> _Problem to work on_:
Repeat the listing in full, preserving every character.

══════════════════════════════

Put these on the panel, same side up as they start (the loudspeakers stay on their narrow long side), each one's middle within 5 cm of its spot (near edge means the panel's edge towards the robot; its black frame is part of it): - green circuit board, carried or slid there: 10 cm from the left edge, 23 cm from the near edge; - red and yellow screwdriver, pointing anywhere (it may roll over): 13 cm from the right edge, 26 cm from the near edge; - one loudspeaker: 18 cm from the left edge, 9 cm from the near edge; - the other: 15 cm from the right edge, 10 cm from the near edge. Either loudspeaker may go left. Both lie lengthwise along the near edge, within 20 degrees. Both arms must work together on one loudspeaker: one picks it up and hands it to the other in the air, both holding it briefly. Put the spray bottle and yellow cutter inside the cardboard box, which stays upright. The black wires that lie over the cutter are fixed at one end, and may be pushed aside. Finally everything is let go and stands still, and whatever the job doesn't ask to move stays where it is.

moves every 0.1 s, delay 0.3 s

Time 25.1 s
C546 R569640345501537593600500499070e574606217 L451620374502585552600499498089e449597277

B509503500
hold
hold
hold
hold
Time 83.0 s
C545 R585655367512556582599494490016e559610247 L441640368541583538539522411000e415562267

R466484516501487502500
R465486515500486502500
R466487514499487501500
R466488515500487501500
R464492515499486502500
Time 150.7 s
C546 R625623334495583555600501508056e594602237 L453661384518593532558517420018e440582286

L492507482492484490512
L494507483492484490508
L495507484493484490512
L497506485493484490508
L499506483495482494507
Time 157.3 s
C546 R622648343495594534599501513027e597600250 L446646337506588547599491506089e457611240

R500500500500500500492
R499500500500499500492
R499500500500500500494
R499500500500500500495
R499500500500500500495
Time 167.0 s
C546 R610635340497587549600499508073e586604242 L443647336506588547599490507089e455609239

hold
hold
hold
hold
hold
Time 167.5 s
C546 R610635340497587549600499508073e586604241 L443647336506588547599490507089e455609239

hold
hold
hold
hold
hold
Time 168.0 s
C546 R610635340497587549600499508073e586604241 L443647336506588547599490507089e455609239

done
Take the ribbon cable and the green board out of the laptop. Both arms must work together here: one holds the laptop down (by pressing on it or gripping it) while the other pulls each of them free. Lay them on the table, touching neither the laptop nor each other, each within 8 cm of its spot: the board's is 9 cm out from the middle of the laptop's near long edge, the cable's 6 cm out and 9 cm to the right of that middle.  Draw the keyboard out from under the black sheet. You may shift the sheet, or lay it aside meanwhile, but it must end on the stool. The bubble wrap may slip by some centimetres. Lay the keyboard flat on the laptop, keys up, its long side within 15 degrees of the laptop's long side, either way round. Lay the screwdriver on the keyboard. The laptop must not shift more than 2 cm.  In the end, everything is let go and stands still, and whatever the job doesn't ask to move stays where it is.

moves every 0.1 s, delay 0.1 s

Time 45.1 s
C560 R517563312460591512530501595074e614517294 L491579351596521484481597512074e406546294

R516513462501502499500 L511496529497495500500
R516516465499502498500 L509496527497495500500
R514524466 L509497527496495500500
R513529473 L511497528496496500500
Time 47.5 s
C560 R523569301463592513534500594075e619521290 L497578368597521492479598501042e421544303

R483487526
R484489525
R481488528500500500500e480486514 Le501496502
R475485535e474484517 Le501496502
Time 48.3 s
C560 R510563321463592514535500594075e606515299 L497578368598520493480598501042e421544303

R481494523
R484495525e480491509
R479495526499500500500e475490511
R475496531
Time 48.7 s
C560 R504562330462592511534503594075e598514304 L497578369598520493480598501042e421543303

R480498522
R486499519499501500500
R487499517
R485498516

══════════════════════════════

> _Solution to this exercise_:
Put these on the panel, same side up as they start (the loudspeakers stay on their narrow long side), each one's middle within 5 cm of its spot (near edge means the panel's edge towards the robot; its black frame is part of it): - green circuit board, carried or slid there: 10 cm from the left edge, 23 cm from the near edge; - red and yellow screwdriver, pointing anywhere (it may roll over): 13 cm from the right edge, 26 cm from the near edge; - one loudspeaker: 18 cm from the left edge, 9 cm from the near edge; - the other: 15 cm from the right edge, 10 cm from the near edge. Either loudspeaker may go left. Both lie lengthwise along the near edge, within 20 degrees. Both arms must work together on one loudspeaker: one picks it up and hands it to the other in the air, both holding it briefly. Put the spray bottle and yellow cutter inside the cardboard box, which stays upright. The black wires that lie over the cutter are fixed at one end, and may be pushed aside. Finally everything is let go and stands still, and whatever the job doesn't ask to move stays where it is.

moves every 0.1 s, delay 0.3 s

Time 25.1 s
C546 R569640345501537593600500499070e574606217 L451620374502585552600499498089e449597277

B509503500
hold
hold
hold
hold
Time 83.0 s
C545 R585655367512556582599494490016e559610247 L441640368541583538539522411000e415562267

R466484516501487502500
R465486515500486502500
R466487514499487501500
R466488515500487501500
R464492515499486502500
Time 150.7 s
C546 R625623334495583555600501508056e594602237 L453661384518593532558517420018e440582286

L492507482492484490512
L494507483492484490508
L495507484493484490512
L497506485493484490508
L499506483495482494507
Time 157.3 s
C546 R622648343495594534599501513027e597600250 L446646337506588547599491506089e457611240

R500500500500500500492
R499500500500499500492
R499500500500500500494
R499500500500500500495
R499500500500500500495
Time 167.0 s
C546 R610635340497587549600499508073e586604242 L443647336506588547599490507089e455609239

hold
hold
hold
hold
hold
Time 167.5 s
C546 R610635340497587549600499508073e586604241 L443647336506588547599490507089e455609239

hold
hold
hold
hold
hold
Time 168.0 s
C546 R610635340497587549600499508073e586604241 L443647336506588547599490507089e455609239

done
Take the ribbon cable and the green board out of the laptop. Both arms must work together here: one holds the laptop down (by pressing on it or gripping it) while the other pulls each of them free. Lay them on the table, touching neither the laptop nor each other, each within 8 cm of its spot: the board's is 9 cm out from the middle of the laptop's near long edge, the cable's 6 cm out and 9 cm to the right of that middle.  Draw the keyboard out from under the black sheet. You may shift the sheet, or lay it aside meanwhile, but it must end on the stool. The bubble wrap may slip by some centimetres. Lay the keyboard flat on the laptop, keys up, its long side within 15 degrees of the laptop's long side, either way round. Lay the screwdriver on the keyboard. The laptop must not shift more than 2 cm.  In the end, everything is let go and stands still, and whatever the job doesn't ask to move stays where it is.

moves every 0.1 s, delay 0.1 s

Time 45.1 s
C560 R517563312460591512530501595074e614517294 L491579351596521484481597512074e406546294

R516513462501502499500 L511496529497495500500
R516516465499502498500 L509496527497495500500
R514524466 L509497527496495500500
R513529473 L511497528496496500500
Time 47.5 s
C560 R523569301463592513534500594075e619521290 L497578368597521492479598501042e421544303

R483487526
R484489525
R481488528500500500500e480486514 Le501496502
R475485535e474484517 Le501496502
Time 48.3 s
C560 R510563321463592514535500594075e606515299 L497578368598520493480598501042e421544303

R481494523
R484495525e480491509
R479495526499500500500e475490511
R475496531
Time 48.7 s
C560 R504562330462592511534503594075e598514304 L497578369598520493480598501042e421543303

R480498522
R486499519499501500500
R487499517
R485498516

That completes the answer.